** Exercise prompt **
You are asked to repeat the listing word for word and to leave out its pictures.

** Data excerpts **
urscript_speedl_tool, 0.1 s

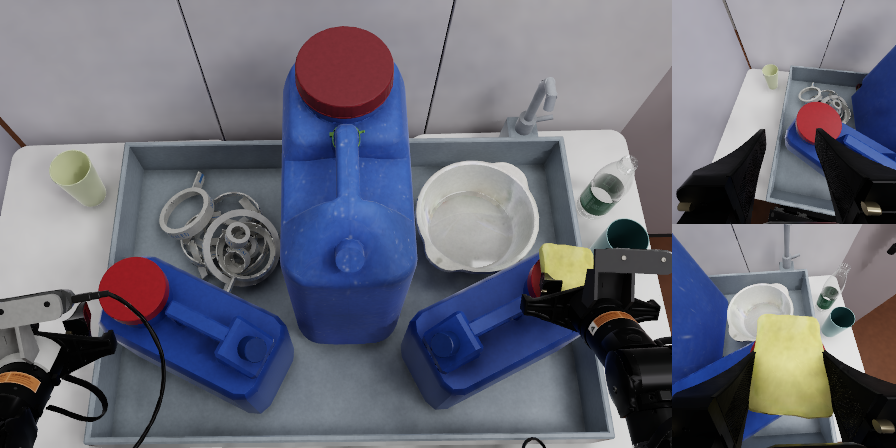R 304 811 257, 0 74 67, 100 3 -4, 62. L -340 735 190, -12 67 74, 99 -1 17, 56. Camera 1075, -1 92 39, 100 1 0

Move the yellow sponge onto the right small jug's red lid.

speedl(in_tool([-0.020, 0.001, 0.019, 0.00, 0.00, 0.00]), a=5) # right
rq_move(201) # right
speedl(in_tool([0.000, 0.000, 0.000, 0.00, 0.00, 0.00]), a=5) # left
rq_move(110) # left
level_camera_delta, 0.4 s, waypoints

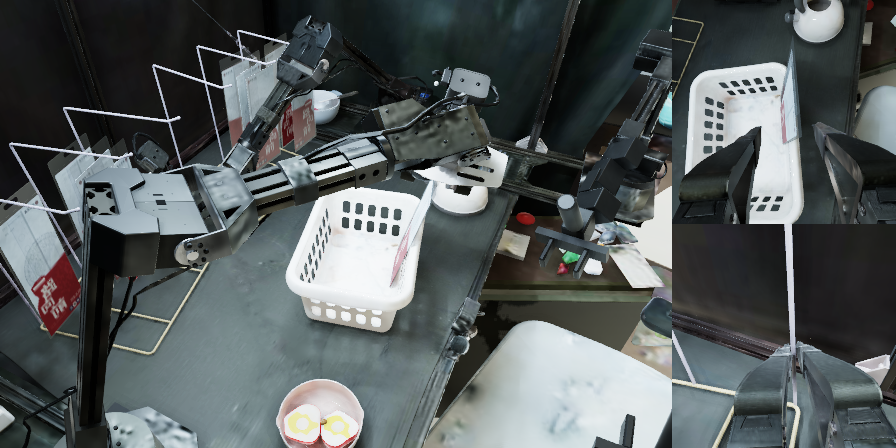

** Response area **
urscript_speedl_tool, 0.1 s

R 304 811 257, 0 74 67, 100 3 -4, 62. L -340 735 190, -12 67 74, 99 -1 17, 56. Camera 1075, -1 92 39, 100 1 0

Move the yellow sponge onto the right small jug's red lid.

speedl(in_tool([-0.020, 0.001, 0.019, 0.00, 0.00, 0.00]), a=5) # right
rq_move(201) # right
speedl(in_tool([0.000, 0.000, 0.000, 0.00, 0.00, 0.00]), a=5) # left
rq_move(110) # left
level_camera_delta, 0.4 s, waypoints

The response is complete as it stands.